我々は、弱い鎖間相互作用が働くS=1/2XXZスピン鎖モデルの磁場中秩序状態について量子モンテカルロ法を用いて調べ、鎖間相互作用の強さを変えた場合の温度磁場相図と現れる秩序相を明らかした。その結果、S=1/2XXZスピン鎖が鎖間相互作用を通して3次元立方格子を組む場合には、低磁場-極低温領域において非整合スピン密度波状態が長距離秩序状態として現れることがわかった。しかし、2次元正方格子を組む場合には、極低温領域まで秩序相への相転移が現れず、常磁性相が広がっていることがわかった[3]。図1に得られた温度磁場相図を示す。

(by 鈴木隆史)

[参考文献]
[1] F. H'ebert, et. al., Phys.
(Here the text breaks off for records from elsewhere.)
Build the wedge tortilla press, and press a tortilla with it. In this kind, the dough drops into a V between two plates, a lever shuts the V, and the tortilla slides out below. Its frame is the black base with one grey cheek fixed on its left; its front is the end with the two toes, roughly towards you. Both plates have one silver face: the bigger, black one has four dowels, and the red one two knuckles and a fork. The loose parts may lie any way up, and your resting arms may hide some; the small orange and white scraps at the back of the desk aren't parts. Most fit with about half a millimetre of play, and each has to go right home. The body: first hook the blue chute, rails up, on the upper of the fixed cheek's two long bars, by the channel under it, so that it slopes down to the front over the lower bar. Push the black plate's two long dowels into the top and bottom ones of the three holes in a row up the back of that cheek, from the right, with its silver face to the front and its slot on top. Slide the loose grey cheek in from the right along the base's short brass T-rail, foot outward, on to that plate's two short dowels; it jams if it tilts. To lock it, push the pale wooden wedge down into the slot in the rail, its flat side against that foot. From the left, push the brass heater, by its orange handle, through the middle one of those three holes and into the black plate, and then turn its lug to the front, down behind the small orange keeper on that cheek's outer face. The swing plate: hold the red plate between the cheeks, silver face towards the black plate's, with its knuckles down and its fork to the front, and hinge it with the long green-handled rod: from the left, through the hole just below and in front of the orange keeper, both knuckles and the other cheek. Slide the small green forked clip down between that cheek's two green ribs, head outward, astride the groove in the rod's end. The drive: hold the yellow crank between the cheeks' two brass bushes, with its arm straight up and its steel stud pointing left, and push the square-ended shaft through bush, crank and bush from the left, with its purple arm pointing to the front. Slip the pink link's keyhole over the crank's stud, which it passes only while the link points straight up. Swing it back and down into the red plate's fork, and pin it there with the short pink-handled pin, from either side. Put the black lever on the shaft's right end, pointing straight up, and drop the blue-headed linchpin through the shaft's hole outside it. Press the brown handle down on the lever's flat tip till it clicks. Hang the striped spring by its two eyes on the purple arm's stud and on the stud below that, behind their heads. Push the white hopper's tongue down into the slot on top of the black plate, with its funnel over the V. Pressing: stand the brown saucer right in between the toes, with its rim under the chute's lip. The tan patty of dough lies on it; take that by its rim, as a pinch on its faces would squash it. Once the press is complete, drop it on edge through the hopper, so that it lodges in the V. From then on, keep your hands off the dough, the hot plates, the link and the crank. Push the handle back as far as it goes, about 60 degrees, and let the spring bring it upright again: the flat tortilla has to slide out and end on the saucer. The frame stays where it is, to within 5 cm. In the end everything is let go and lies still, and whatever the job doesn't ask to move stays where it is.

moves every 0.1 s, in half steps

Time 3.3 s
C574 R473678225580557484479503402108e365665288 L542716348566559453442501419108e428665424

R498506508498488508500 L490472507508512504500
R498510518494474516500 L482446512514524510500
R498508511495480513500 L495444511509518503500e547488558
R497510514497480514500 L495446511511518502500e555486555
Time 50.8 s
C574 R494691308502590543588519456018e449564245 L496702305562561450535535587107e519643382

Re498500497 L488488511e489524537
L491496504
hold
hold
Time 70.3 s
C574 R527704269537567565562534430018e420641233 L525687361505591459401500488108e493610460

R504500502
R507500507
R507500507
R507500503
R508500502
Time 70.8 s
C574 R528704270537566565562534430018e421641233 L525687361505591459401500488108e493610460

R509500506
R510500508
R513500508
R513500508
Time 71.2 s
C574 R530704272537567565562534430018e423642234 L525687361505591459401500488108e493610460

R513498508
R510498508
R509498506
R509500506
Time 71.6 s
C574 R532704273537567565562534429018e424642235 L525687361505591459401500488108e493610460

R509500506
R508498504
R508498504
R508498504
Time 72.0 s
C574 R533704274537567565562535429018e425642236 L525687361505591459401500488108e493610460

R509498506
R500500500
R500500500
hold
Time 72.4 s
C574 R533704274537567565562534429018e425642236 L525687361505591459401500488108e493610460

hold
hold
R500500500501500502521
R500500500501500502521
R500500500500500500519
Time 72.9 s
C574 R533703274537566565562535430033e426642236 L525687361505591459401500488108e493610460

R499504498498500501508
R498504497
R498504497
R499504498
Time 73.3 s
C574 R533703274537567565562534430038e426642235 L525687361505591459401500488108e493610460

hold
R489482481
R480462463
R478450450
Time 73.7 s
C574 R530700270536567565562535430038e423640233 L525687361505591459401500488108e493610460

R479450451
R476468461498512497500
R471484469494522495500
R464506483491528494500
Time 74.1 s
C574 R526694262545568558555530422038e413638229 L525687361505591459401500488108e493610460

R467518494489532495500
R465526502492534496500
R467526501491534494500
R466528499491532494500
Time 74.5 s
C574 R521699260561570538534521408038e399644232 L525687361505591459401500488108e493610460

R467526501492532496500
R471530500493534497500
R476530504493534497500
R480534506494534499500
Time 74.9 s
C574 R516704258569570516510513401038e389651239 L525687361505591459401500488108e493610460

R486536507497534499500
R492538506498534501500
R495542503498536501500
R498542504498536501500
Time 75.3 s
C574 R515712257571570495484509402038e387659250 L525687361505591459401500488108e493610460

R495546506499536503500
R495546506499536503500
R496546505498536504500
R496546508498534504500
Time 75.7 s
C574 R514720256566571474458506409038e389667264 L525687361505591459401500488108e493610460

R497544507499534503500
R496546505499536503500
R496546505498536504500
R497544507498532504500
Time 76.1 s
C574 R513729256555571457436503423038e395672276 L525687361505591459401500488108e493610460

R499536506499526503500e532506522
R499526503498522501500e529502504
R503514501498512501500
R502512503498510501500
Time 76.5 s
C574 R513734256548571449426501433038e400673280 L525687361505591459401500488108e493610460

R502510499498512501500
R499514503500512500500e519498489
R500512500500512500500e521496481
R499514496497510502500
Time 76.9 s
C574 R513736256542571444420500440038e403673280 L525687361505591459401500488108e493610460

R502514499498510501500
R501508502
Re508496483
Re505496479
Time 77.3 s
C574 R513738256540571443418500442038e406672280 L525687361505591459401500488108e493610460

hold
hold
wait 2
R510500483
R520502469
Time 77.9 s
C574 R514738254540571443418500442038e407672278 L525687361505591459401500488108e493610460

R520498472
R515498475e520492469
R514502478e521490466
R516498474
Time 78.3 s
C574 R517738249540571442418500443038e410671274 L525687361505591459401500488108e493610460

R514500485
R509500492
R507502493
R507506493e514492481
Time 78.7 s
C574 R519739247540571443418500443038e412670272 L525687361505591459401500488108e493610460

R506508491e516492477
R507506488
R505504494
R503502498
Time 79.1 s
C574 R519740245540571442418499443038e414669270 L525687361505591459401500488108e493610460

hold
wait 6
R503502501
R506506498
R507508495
Reb. B 65, 014513 (2001); M. Boninsegni and N. Proko'ev, Phys. Rev. Lett. 95, 237204 (2005); D. C. Cabra, et. al., Phys. Rev. B 71, 144420 (2005); S. V. Isakov,et. al., Phys. Rev. Lett. 97, 147202 (2005); A. Banerjee, et. al., cond-mat/0702029.
[2] M. Kohno and M. Takahashi, Phys. Rev. B 56, 3212 (1997).
[3] T. Suzuki and N. Kawashima, K. Okunishi, J. Phys. Soc. Jpn. 76, 123707 (2007); K. Okunishi and T. Suzuki, Phys. Rev. B 76, 224411 (2007).

図1 2Dの場合の温度磁場相図(上)と3Dの場合(下). 黒丸はIsing対称性破れを起こす温度で白丸はU(1)対称性の破れる転移点を表す.